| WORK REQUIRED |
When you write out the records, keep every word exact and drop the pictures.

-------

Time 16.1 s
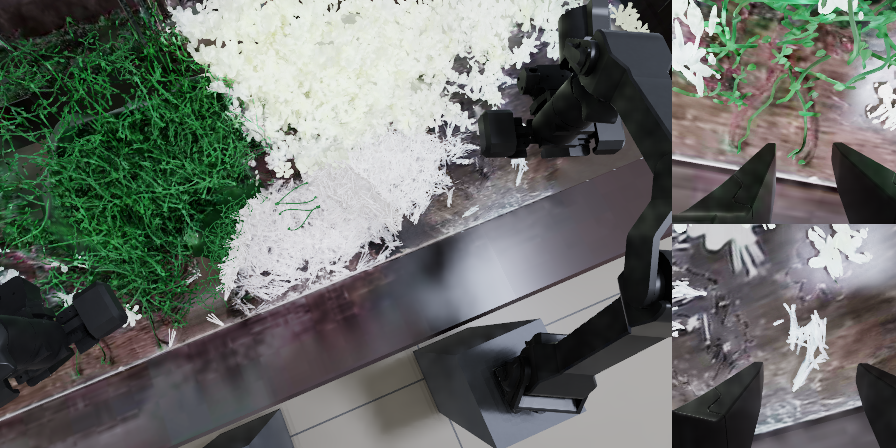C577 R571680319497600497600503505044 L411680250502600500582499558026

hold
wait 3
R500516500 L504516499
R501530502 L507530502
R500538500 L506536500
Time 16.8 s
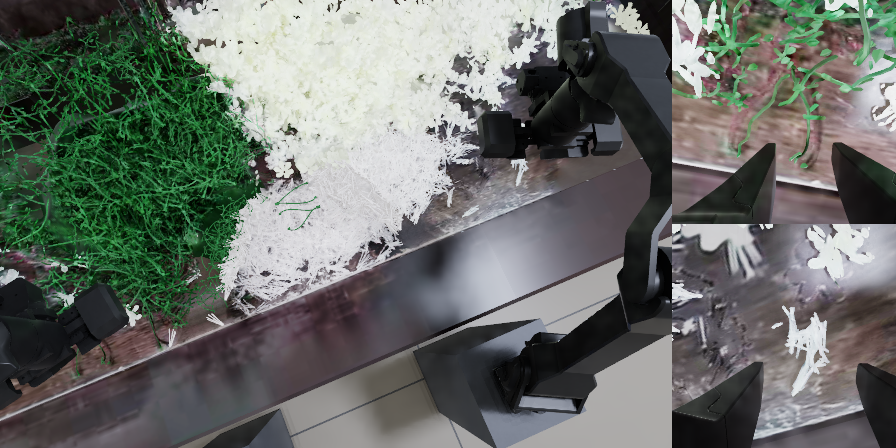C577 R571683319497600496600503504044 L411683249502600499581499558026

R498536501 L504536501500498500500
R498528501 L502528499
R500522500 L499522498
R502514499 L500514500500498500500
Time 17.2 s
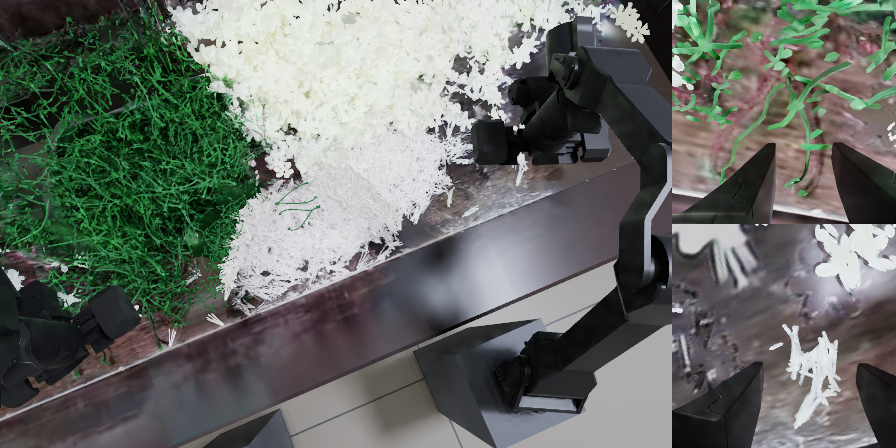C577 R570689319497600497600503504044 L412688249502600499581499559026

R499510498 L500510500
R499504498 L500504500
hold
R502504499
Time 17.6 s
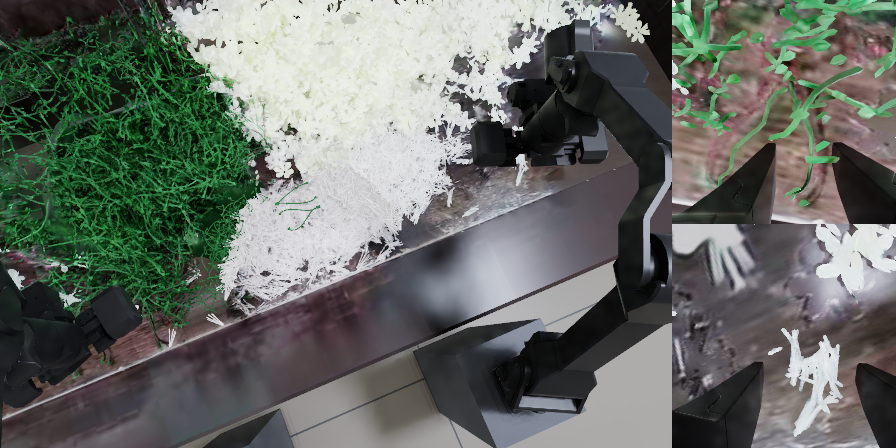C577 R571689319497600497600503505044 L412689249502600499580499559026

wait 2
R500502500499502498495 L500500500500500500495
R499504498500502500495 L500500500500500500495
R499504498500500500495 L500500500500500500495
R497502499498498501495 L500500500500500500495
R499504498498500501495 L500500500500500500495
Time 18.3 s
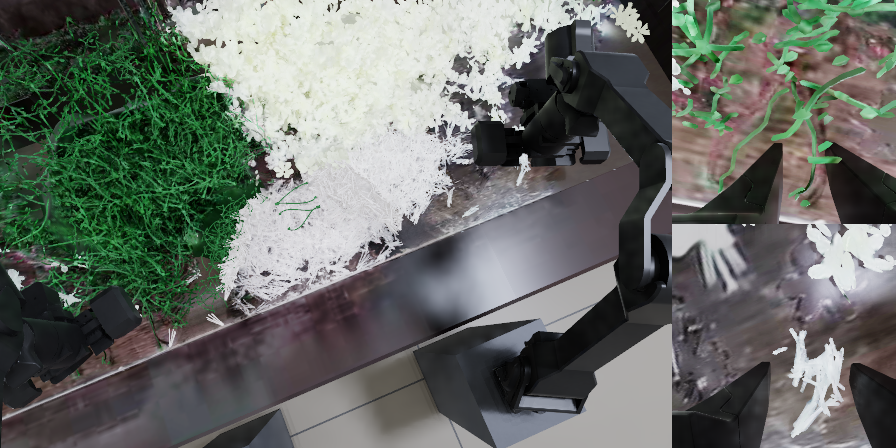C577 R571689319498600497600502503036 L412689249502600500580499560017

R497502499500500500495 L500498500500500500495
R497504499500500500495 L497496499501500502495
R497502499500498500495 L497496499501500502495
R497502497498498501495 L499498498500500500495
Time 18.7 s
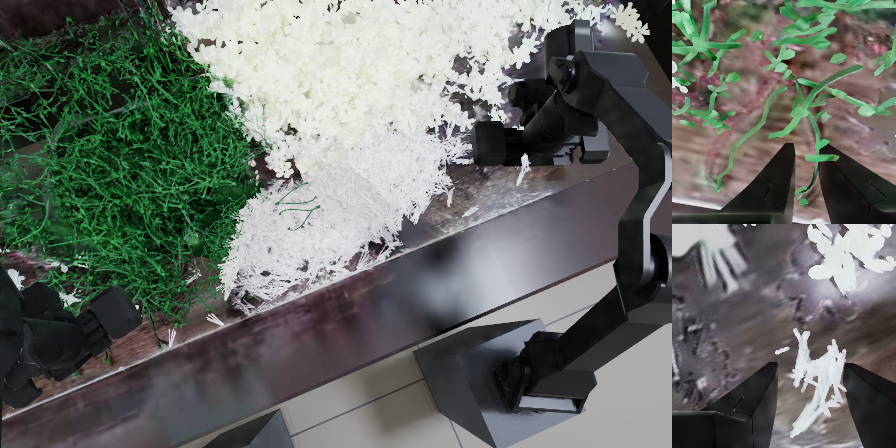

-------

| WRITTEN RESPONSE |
Time 16.1 s
C577 R571680319497600497600503505044 L411680250502600500582499558026

hold
wait 3
R500516500 L504516499
R501530502 L507530502
R500538500 L506536500
Time 16.8 s
C577 R571683319497600496600503504044 L411683249502600499581499558026

R498536501 L504536501500498500500
R498528501 L502528499
R500522500 L499522498
R502514499 L500514500500498500500
Time 17.2 s
C577 R570689319497600497600503504044 L412688249502600499581499559026

R499510498 L500510500
R499504498 L500504500
hold
R502504499
Time 17.6 s
C577 R571689319497600497600503505044 L412689249502600499580499559026

wait 2
R500502500499502498495 L500500500500500500495
R499504498500502500495 L500500500500500500495
R499504498500500500495 L500500500500500500495
R497502499498498501495 L500500500500500500495
R499504498498500501495 L500500500500500500495
Time 18.3 s
C577 R571689319498600497600502503036 L412689249502600500580499560017

R497502499500500500495 L500498500500500500495
R497504499500500500495 L497496499501500502495
R497502499500498500495 L497496499501500502495
R497502497498498501495 L499498498500500500495
Time 18.7 s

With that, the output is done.